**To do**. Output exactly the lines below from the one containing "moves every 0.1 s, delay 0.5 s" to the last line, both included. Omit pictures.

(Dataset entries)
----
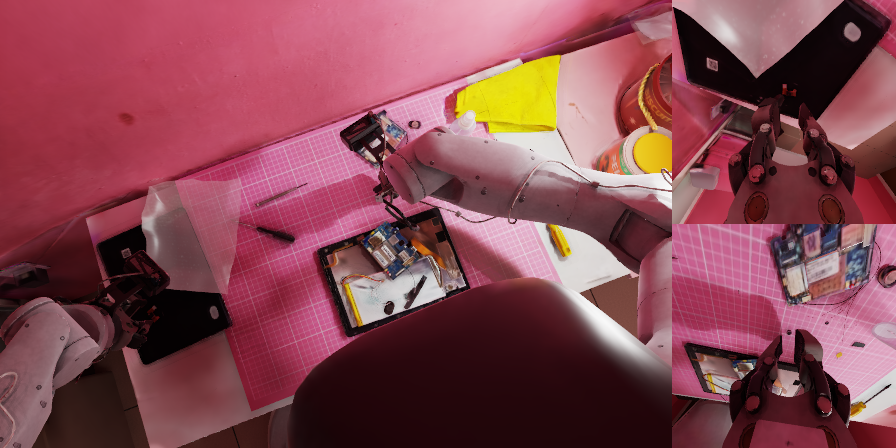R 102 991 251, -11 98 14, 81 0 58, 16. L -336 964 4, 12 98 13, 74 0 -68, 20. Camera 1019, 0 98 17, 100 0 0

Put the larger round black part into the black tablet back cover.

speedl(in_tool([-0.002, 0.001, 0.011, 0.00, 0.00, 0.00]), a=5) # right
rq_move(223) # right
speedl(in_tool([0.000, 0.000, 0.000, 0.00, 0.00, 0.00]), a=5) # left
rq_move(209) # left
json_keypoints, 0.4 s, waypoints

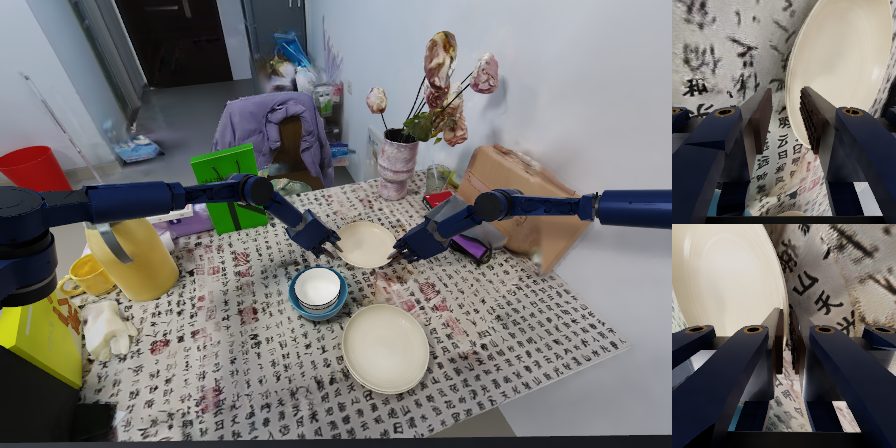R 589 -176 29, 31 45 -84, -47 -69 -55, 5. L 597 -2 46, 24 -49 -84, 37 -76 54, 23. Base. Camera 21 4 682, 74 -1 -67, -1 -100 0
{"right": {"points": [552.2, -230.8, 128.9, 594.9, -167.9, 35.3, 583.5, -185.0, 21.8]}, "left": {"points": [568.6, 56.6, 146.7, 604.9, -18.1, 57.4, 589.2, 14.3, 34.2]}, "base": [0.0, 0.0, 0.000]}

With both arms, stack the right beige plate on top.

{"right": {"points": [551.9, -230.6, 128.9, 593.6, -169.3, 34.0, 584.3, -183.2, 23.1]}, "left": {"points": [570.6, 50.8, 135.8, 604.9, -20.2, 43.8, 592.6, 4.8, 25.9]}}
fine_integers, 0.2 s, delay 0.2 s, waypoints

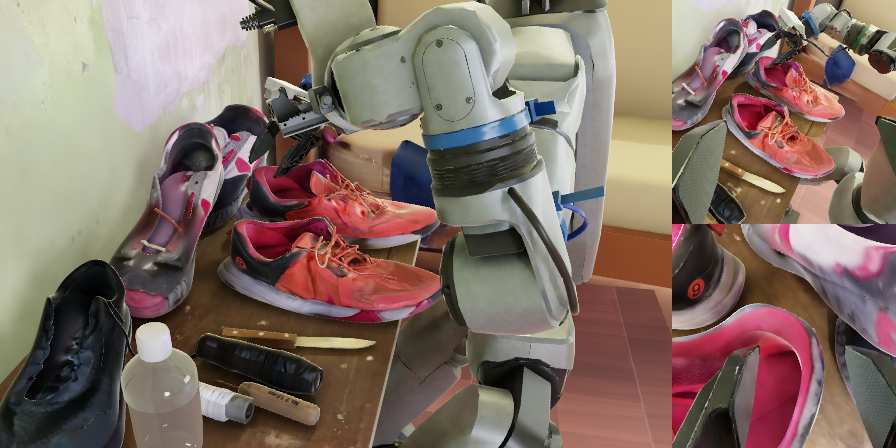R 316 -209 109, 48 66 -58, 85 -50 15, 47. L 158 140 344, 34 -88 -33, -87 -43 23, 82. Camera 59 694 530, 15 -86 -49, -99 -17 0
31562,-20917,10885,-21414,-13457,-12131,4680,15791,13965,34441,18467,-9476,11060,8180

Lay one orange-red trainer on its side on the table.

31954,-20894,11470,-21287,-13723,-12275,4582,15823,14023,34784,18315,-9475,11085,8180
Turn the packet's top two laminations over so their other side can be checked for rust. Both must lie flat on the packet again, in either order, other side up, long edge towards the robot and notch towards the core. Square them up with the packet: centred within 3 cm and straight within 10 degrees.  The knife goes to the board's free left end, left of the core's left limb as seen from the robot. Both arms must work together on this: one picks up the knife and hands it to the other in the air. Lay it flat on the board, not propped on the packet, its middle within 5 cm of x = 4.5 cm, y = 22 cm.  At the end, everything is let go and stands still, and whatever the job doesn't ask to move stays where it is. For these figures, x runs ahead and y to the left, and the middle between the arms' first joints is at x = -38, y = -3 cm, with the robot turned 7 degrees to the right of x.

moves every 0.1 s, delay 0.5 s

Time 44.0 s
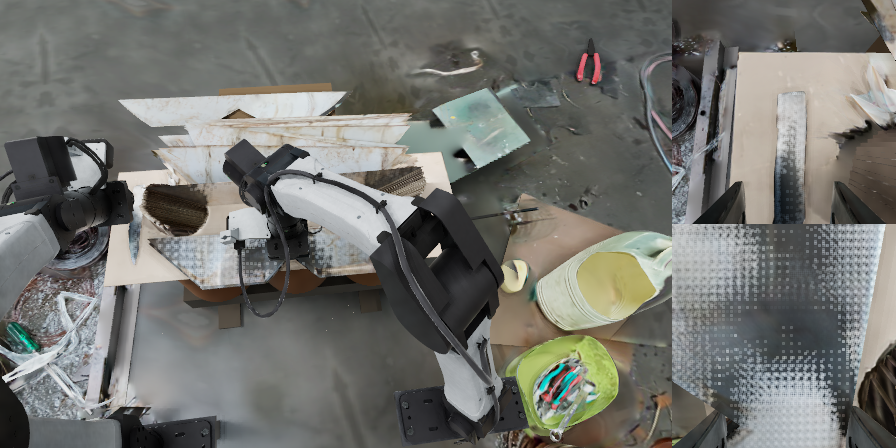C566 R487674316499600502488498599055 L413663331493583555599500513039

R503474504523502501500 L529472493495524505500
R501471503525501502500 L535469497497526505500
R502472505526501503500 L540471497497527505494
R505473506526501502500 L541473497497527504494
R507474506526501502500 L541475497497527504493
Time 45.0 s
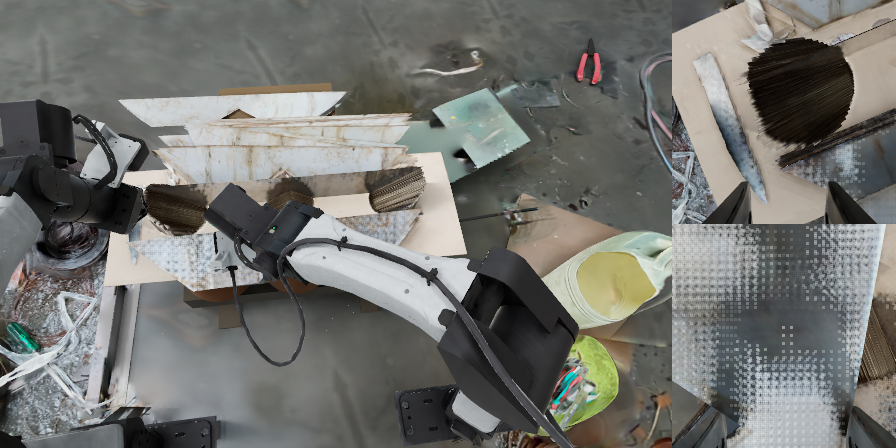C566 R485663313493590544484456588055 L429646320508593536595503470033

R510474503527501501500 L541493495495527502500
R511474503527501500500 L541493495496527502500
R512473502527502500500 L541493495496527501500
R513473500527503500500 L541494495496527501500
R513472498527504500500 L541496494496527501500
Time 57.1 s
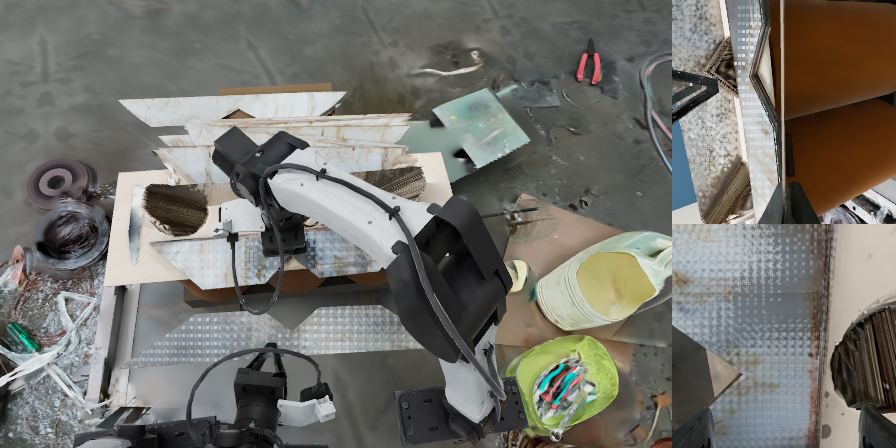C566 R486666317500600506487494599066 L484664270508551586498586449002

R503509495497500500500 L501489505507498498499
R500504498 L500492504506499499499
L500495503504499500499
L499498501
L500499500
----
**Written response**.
moves every 0.1 s, delay 0.5 s

Time 44.0 s
C566 R487674316499600502488498599055 L413663331493583555599500513039

R503474504523502501500 L529472493495524505500
R501471503525501502500 L535469497497526505500
R502472505526501503500 L540471497497527505494
R505473506526501502500 L541473497497527504494
R507474506526501502500 L541475497497527504493
Time 45.0 s
C566 R485663313493590544484456588055 L429646320508593536595503470033

R510474503527501501500 L541493495495527502500
R511474503527501500500 L541493495496527502500
R512473502527502500500 L541493495496527501500
R513473500527503500500 L541494495496527501500
R513472498527504500500 L541496494496527501500
Time 57.1 s
C566 R486666317500600506487494599066 L484664270508551586498586449002

R503509495497500500500 L501489505507498498499
R500504498 L500492504506499499499
L500495503504499500499
L499498501
L500499500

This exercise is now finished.